I am having an external stage on S3
where the parquet files are stored.
Now, I have created a table as T1_D1
:
CREATE TABLE T1_D1(ID NUMBER(38,0),
TRANSACTION_DATE TIMESTAMP_NTZ(9),
PRODUCT VARCHAR(16777216))
Now, I am running the below script, to test whether the data I am loading is correct or not.
select
$1:ID::number,
$1:PRODUCT::VARCHAR(16777216)
from @my_s3/T1/day_2_sales.parquet
(file_format => my_parq)
It successfully returns the ID
numbers, whereas the product is returned as NULL
, in all the rows.
I have even tried to run with the transaction date column but the same problem persists. (i.e) ID
matches and returns the data correctly but timestamp values throw me NULL
.
$1:ID::NUMBER, $1:TRANSACTION_DATE::TIMESTAMP_NTZ(9)
1,
2,
3,
6,
7,
8,
9,
6,
7,
8,
9,
10,
11,
As an additional step i have used AWS crawler, on the source parquet files which gives me a schema of the following table as follows.
1 id : bigint
2 transaction_date : string
3 product : string
Things i have Experimented out are as follows.
select $1:ID::number, $1:PRODUCT::VARCHAR(16777216) from @my_s3/T1/day_2_sales.parquet (file_format => my_parq)
It returned ID's correctly but the product values are null.
So i have used an AWS crawler, in order to find the data types of the source schema, and have written the snowflake query accordingly. by changing the data types in the snowflake.

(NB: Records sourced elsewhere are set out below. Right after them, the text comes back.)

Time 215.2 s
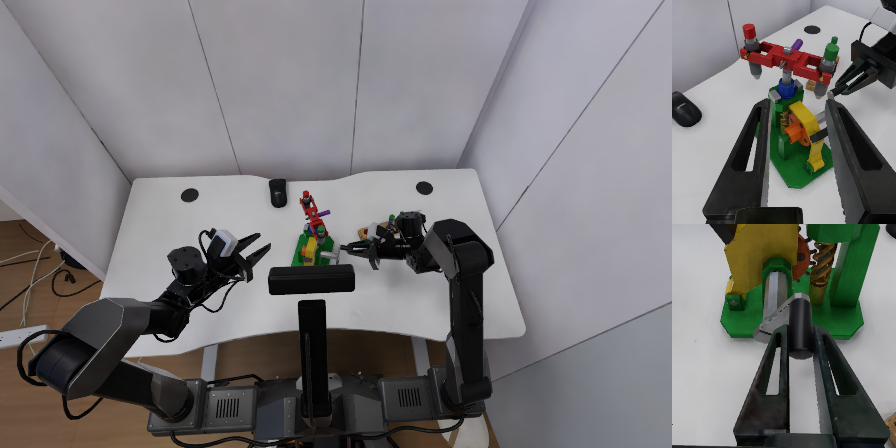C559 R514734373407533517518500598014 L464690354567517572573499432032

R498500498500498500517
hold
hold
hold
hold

But still it returns NULL.
Then i found out that, the Naming Convention of the columns in the source parquet file are not appropriate. i.e the destination column "ID" is named as "ID" itself in source system, but where as "PRODUCT" is named as "Product" in the source parquet file. and TRANSACTION_DATE is named as Transaction_Date.
The below Query worked successfully.
select $1:ID::number, $1:Transaction_date::timestamp, $1:Product::varchar from @my_s3/T1/day_1_sales.parquet (file_format => my_parq)